I pulled out my phone and paused the recording. Her eyes widened with recognition and perhaps a strange hint of happiness.
“So you’ll play that for him, right? Tell him I don’t want to be here and that I want to leave? Will he let me leave? He said he’s going to kill me.” She smiled slightly. “The council will make you stay. If you don’t want to, you just have to reject him with specific words said in a certain way and it will be final.”
She inverted her gaze only slightly. “I don’t want to stay here,” she said. “You people have nothing for me.”
“Do we?” I wanted to ask. As Luna, she could live her life with everything she had never experienced. She was human, but more so any human looking in this case—she seemed desperate. She had nothing, perhaps no property to her name, and she wasn’t exactly behaving as though she was missed. She wasn’t fidgeting; she wasn’t constantly looking for a means to contact someone. She was alone in this world, quite literally.
“You’re an orphan,” I said. Her gaze met mine and suddenly she became so guarded I thought I was staring at an injured beast.
“What do you think you know about me?” Her tone changed—stronger, edged. “You haven’t been looking for anyone,” I said slowly. “You haven’t been trying to reach out to someone. You haven’t been saying that surely someone will look for you and someone will find you. So you’re alone. You came here looking for help and found none. And besides, I know the smell of an orphaned mutt when I smell it.”
She stood up as if to protest, then regretted it and fell back down onto the bed. “I swear to God I will kill you one day.”
“Try,” I said. “You’re human. Before you can do it, I’d snap your neck in a heartbeat. I’ll deal with the outcome later. But I don’t want to kill you—I need you to reject him that way his wolf will heal easier, and I will pick up the pieces. If I kill you now, that would be an entirely different story; I’d be punished, but I’m sure you know that. And I don’t think you want that. Or, of course, if you would, then you would probably give him another kind of trauma.”
She opened her mouth. “You really didn’t just suggest that I kill myself, did you? You really are wicked,” she said slowly, in a low, soft voice.
I leaned forward in the chair and slowly stood up. “I am,” I said. “And I will get what I want. Reject him and leave.”

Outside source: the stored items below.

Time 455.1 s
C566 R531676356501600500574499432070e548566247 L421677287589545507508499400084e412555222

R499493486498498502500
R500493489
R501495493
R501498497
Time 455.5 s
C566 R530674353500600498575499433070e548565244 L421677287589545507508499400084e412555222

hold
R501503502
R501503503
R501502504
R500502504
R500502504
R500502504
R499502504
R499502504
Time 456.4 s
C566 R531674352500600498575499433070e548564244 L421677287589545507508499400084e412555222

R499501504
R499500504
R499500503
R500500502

“I’m injured right now,” she waivered. “I don’t have insurance so I can’t exactly go to the hospital. A wound could easily open up again and who knows—if I leave maybe I’ll get attacked by those crazy people that did it last time. This place is a freaking death trap and I don’t want to die, so I’ll leave but on my own terms, not yours.”
She had nothing more to say. She turned away, and so did I. I balled my hands into little fists. Her words—she said, “I’ll show her terms,” I thought to myself as I stormed out of the room, pulled my phone out of my pocket, and made a phone call that would cost me a lot.

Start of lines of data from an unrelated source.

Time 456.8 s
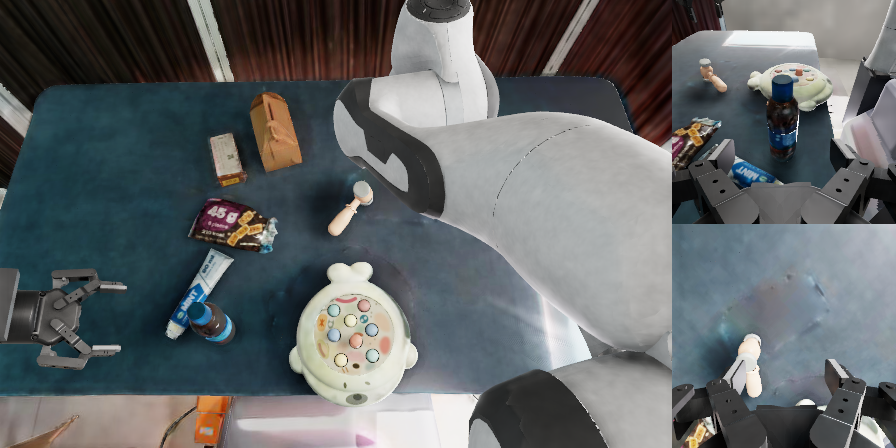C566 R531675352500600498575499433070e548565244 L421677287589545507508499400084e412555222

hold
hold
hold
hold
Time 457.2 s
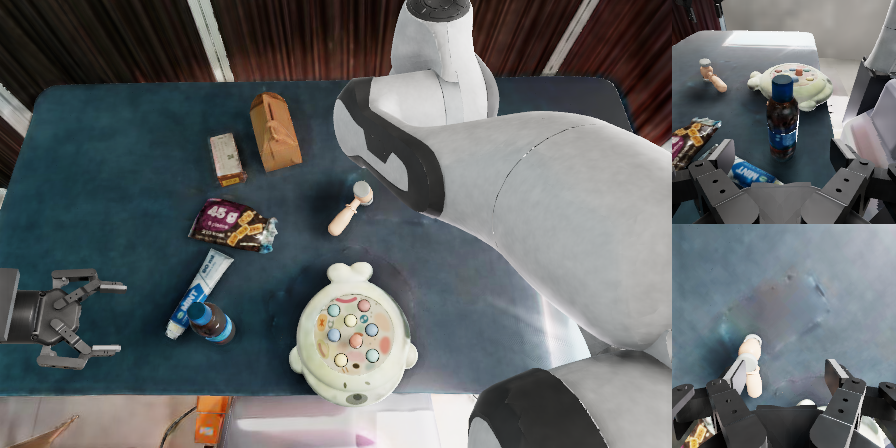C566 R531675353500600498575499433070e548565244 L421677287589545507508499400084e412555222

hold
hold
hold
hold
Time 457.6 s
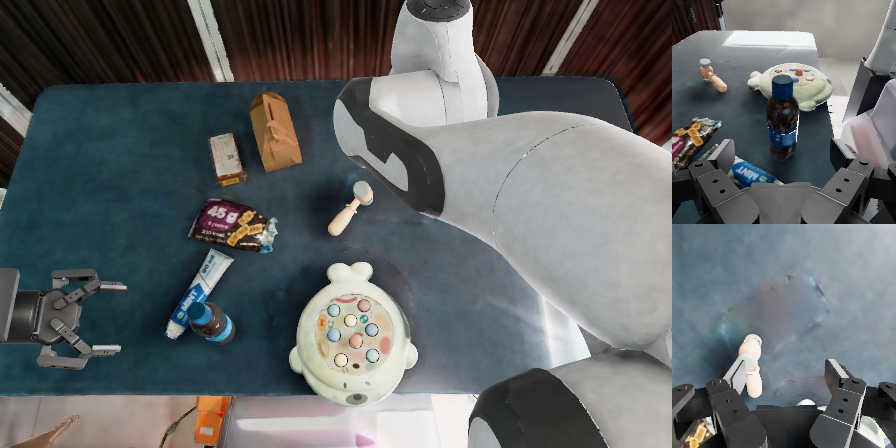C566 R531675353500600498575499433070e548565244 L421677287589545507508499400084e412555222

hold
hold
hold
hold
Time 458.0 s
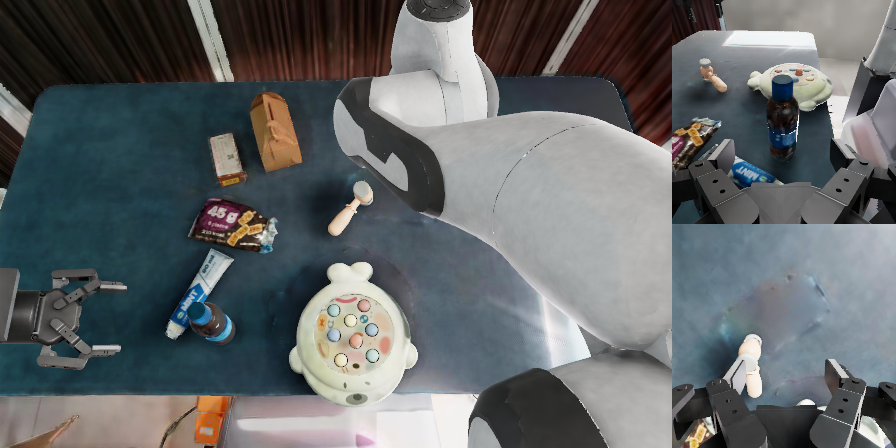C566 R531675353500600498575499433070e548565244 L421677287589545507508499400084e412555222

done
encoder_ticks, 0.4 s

“Hello?” A soft female voice answered on the other side.
“It’s me, Selena,” I said.
“Oh—hello, Bethany.” My eyes widened and I stopped dead in my tracks. I heard a quiet place. I hung up quickly, pulled off my shoes, and ran as fast as I could to a secluded area far from the alpha’s residence, deeper in the woods on the outskirts of the city.
“Are you alone now?” I said into the phone when I called her again. “This is going to cost you a lot, Selena.” I chuckled. “I have nothing to lose and everything to gain,” I said softly. “I need you to book a meeting with Damon. I think he will be glad to listen to what I have to say.”